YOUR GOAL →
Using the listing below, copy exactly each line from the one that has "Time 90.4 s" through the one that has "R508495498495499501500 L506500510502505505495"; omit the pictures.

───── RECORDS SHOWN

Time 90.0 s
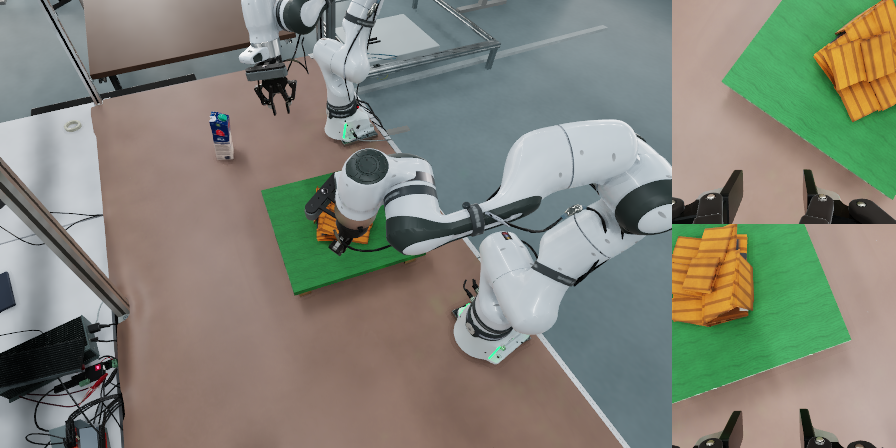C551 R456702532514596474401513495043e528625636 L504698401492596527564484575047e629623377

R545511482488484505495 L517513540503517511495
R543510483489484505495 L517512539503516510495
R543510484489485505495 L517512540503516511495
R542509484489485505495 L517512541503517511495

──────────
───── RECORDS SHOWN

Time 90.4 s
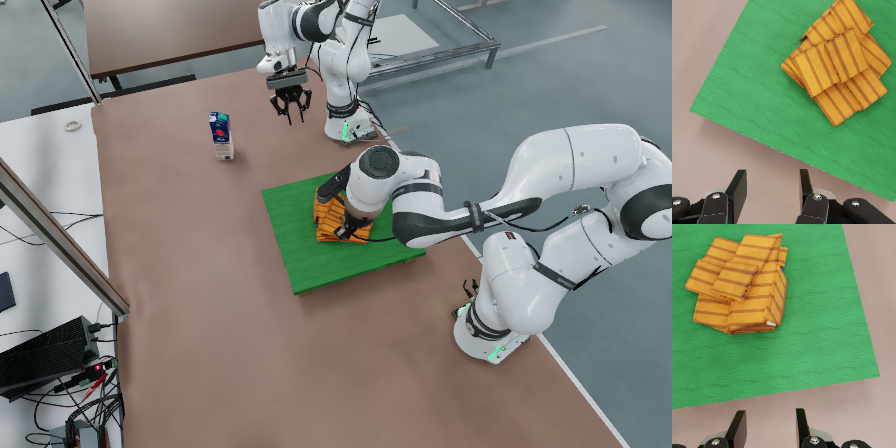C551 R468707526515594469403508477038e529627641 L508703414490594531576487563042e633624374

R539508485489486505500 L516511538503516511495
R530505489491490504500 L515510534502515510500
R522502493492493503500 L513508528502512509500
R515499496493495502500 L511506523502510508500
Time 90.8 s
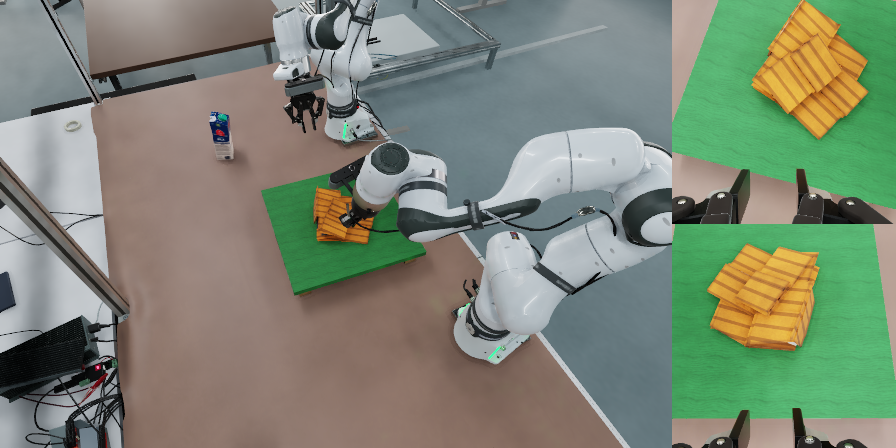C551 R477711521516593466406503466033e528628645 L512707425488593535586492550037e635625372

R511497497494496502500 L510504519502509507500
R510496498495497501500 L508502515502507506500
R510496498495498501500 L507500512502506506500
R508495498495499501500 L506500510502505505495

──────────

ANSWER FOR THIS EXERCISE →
Time 90.4 s
C551 R468707526515594469403508477038e529627641 L508703414490594531576487563042e633624374

R539508485489486505500 L516511538503516511495
R530505489491490504500 L515510534502515510500
R522502493492493503500 L513508528502512509500
R515499496493495502500 L511506523502510508500
Time 90.8 s
C551 R477711521516593466406503466033e528628645 L512707425488593535586492550037e635625372

R511497497494496502500 L510504519502509507500
R510496498495497501500 L508502515502507506500
R510496498495498501500 L507500512502506506500
R508495498495499501500 L506500510502505505495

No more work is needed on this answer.